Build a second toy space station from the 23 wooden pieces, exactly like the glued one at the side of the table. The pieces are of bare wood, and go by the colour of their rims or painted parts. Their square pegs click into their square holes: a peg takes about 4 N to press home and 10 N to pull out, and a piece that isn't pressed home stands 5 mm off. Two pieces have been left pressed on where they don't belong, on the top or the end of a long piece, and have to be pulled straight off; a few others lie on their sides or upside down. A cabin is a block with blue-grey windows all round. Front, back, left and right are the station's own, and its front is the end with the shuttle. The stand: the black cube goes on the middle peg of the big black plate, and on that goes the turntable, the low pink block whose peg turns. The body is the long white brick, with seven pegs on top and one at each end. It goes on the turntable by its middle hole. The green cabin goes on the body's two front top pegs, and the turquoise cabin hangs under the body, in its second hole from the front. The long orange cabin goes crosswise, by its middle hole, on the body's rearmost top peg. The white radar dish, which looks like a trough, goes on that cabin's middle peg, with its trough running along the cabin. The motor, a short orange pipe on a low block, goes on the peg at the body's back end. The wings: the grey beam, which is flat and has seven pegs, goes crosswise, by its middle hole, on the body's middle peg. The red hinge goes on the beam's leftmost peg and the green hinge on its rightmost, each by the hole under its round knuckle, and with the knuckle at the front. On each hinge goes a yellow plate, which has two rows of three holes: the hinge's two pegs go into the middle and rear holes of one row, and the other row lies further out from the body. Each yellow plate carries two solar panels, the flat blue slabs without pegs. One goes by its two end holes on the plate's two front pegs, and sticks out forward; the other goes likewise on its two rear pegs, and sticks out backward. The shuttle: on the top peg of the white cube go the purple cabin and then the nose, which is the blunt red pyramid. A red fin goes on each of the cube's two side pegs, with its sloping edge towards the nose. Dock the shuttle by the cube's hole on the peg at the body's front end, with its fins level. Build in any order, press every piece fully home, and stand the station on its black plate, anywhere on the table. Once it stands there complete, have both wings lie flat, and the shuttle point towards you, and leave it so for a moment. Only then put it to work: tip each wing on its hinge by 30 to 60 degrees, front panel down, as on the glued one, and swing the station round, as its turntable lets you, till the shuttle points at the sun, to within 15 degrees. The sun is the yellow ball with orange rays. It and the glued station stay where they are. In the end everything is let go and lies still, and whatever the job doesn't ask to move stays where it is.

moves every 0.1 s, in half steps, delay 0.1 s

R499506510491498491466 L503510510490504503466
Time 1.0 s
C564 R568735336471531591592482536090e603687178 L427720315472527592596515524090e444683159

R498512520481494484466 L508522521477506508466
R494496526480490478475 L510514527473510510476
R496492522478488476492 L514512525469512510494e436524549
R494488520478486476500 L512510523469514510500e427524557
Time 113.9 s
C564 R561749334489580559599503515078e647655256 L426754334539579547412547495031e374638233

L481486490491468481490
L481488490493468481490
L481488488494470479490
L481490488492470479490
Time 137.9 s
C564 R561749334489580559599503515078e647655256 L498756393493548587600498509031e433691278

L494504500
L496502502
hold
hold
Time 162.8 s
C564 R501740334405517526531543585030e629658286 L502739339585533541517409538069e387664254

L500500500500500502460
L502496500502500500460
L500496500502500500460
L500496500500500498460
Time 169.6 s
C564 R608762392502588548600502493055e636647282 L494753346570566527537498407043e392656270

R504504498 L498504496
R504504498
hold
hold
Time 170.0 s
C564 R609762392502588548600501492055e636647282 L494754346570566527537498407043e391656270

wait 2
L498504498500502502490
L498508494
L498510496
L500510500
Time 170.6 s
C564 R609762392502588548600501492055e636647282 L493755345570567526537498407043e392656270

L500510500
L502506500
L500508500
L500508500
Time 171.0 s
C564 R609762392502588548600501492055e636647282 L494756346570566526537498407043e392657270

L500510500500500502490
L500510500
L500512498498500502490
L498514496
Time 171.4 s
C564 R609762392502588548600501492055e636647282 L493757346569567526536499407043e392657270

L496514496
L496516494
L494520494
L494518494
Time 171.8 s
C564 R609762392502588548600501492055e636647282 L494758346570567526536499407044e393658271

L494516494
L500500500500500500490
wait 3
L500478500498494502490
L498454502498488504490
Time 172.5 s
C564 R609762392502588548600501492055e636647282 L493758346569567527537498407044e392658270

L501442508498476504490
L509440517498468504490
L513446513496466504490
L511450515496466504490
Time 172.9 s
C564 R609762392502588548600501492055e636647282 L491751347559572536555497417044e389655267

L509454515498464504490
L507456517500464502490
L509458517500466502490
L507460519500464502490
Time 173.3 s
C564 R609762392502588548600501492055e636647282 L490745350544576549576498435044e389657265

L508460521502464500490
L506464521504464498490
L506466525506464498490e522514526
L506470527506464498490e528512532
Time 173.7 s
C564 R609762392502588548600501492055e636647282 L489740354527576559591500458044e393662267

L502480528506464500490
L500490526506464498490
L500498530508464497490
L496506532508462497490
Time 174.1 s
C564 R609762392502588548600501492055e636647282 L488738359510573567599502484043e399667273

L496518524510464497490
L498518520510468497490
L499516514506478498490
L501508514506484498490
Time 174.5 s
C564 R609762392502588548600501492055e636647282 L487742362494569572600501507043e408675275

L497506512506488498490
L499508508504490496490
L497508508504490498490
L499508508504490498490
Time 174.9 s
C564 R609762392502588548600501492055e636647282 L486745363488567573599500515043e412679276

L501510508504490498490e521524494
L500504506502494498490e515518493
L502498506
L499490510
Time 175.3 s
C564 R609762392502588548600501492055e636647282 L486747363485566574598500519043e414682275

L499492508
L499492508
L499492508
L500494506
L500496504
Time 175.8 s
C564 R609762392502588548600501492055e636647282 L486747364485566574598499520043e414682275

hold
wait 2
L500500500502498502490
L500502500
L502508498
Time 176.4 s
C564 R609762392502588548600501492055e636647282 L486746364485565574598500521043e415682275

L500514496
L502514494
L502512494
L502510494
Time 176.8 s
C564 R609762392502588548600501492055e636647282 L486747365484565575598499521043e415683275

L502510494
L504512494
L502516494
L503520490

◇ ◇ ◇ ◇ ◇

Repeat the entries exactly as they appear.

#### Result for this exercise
Build a second toy space station from the 23 wooden pieces, exactly like the glued one at the side of the table. The pieces are of bare wood, and go by the colour of their rims or painted parts. Their square pegs click into their square holes: a peg takes about 4 N to press home and 10 N to pull out, and a piece that isn't pressed home stands 5 mm off. Two pieces have been left pressed on where they don't belong, on the top or the end of a long piece, and have to be pulled straight off; a few others lie on their sides or upside down. A cabin is a block with blue-grey windows all round. Front, back, left and right are the station's own, and its front is the end with the shuttle. The stand: the black cube goes on the middle peg of the big black plate, and on that goes the turntable, the low pink block whose peg turns. The body is the long white brick, with seven pegs on top and one at each end. It goes on the turntable by its middle hole. The green cabin goes on the body's two front top pegs, and the turquoise cabin hangs under the body, in its second hole from the front. The long orange cabin goes crosswise, by its middle hole, on the body's rearmost top peg. The white radar dish, which looks like a trough, goes on that cabin's middle peg, with its trough running along the cabin. The motor, a short orange pipe on a low block, goes on the peg at the body's back end. The wings: the grey beam, which is flat and has seven pegs, goes crosswise, by its middle hole, on the body's middle peg. The red hinge goes on the beam's leftmost peg and the green hinge on its rightmost, each by the hole under its round knuckle, and with the knuckle at the front. On each hinge goes a yellow plate, which has two rows of three holes: the hinge's two pegs go into the middle and rear holes of one row, and the other row lies further out from the body. Each yellow plate carries two solar panels, the flat blue slabs without pegs. One goes by its two end holes on the plate's two front pegs, and sticks out forward; the other goes likewise on its two rear pegs, and sticks out backward. The shuttle: on the top peg of the white cube go the purple cabin and then the nose, which is the blunt red pyramid. A red fin goes on each of the cube's two side pegs, with its sloping edge towards the nose. Dock the shuttle by the cube's hole on the peg at the body's front end, with its fins level. Build in any order, press every piece fully home, and stand the station on its black plate, anywhere on the table. Once it stands there complete, have both wings lie flat, and the shuttle point towards you, and leave it so for a moment. Only then put it to work: tip each wing on its hinge by 30 to 60 degrees, front panel down, as on the glued one, and swing the station round, as its turntable lets you, till the shuttle points at the sun, to within 15 degrees. The sun is the yellow ball with orange rays. It and the glued station stay where they are. In the end everything is let go and lies still, and whatever the job doesn't ask to move stays where it is.

moves every 0.1 s, in half steps, delay 0.1 s

R499506510491498491466 L503510510490504503466
Time 1.0 s
C564 R568735336471531591592482536090e603687178 L427720315472527592596515524090e444683159

R498512520481494484466 L508522521477506508466
R494496526480490478475 L510514527473510510476
R496492522478488476492 L514512525469512510494e436524549
R494488520478486476500 L512510523469514510500e427524557
Time 113.9 s
C564 R561749334489580559599503515078e647655256 L426754334539579547412547495031e374638233

L481486490491468481490
L481488490493468481490
L481488488494470479490
L481490488492470479490
Time 137.9 s
C564 R561749334489580559599503515078e647655256 L498756393493548587600498509031e433691278

L494504500
L496502502
hold
hold
Time 162.8 s
C564 R501740334405517526531543585030e629658286 L502739339585533541517409538069e387664254

L500500500500500502460
L502496500502500500460
L500496500502500500460
L500496500500500498460
Time 169.6 s
C564 R608762392502588548600502493055e636647282 L494753346570566527537498407043e392656270

R504504498 L498504496
R504504498
hold
hold
Time 170.0 s
C564 R609762392502588548600501492055e636647282 L494754346570566527537498407043e391656270

wait 2
L498504498500502502490
L498508494
L498510496
L500510500
Time 170.6 s
C564 R609762392502588548600501492055e636647282 L493755345570567526537498407043e392656270

L500510500
L502506500
L500508500
L500508500
Time 171.0 s
C564 R609762392502588548600501492055e636647282 L494756346570566526537498407043e392657270

L500510500500500502490
L500510500
L500512498498500502490
L498514496
Time 171.4 s
C564 R609762392502588548600501492055e636647282 L493757346569567526536499407043e392657270

L496514496
L496516494
L494520494
L494518494
Time 171.8 s
C564 R609762392502588548600501492055e636647282 L494758346570567526536499407044e393658271

L494516494
L500500500500500500490
wait 3
L500478500498494502490
L498454502498488504490
Time 172.5 s
C564 R609762392502588548600501492055e636647282 L493758346569567527537498407044e392658270

L501442508498476504490
L509440517498468504490
L513446513496466504490
L511450515496466504490
Time 172.9 s
C564 R609762392502588548600501492055e636647282 L491751347559572536555497417044e389655267

L509454515498464504490
L507456517500464502490
L509458517500466502490
L507460519500464502490
Time 173.3 s
C564 R609762392502588548600501492055e636647282 L490745350544576549576498435044e389657265

L508460521502464500490
L506464521504464498490
L506466525506464498490e522514526
L506470527506464498490e528512532
Time 173.7 s
C564 R609762392502588548600501492055e636647282 L489740354527576559591500458044e393662267

L502480528506464500490
L500490526506464498490
L500498530508464497490
L496506532508462497490
Time 174.1 s
C564 R609762392502588548600501492055e636647282 L488738359510573567599502484043e399667273

L496518524510464497490
L498518520510468497490
L499516514506478498490
L501508514506484498490
Time 174.5 s
C564 R609762392502588548600501492055e636647282 L487742362494569572600501507043e408675275

L497506512506488498490
L499508508504490496490
L497508508504490498490
L499508508504490498490
Time 174.9 s
C564 R609762392502588548600501492055e636647282 L486745363488567573599500515043e412679276

L501510508504490498490e521524494
L500504506502494498490e515518493
L502498506
L499490510
Time 175.3 s
C564 R609762392502588548600501492055e636647282 L486747363485566574598500519043e414682275

L499492508
L499492508
L499492508
L500494506
L500496504
Time 175.8 s
C564 R609762392502588548600501492055e636647282 L486747364485566574598499520043e414682275

hold
wait 2
L500500500502498502490
L500502500
L502508498
Time 176.4 s
C564 R609762392502588548600501492055e636647282 L486746364485565574598500521043e415682275

L500514496
L502514494
L502512494
L502510494
Time 176.8 s
C564 R609762392502588548600501492055e636647282 L486747365484565575598499521043e415683275

L502510494
L504512494
L502516494
L503520490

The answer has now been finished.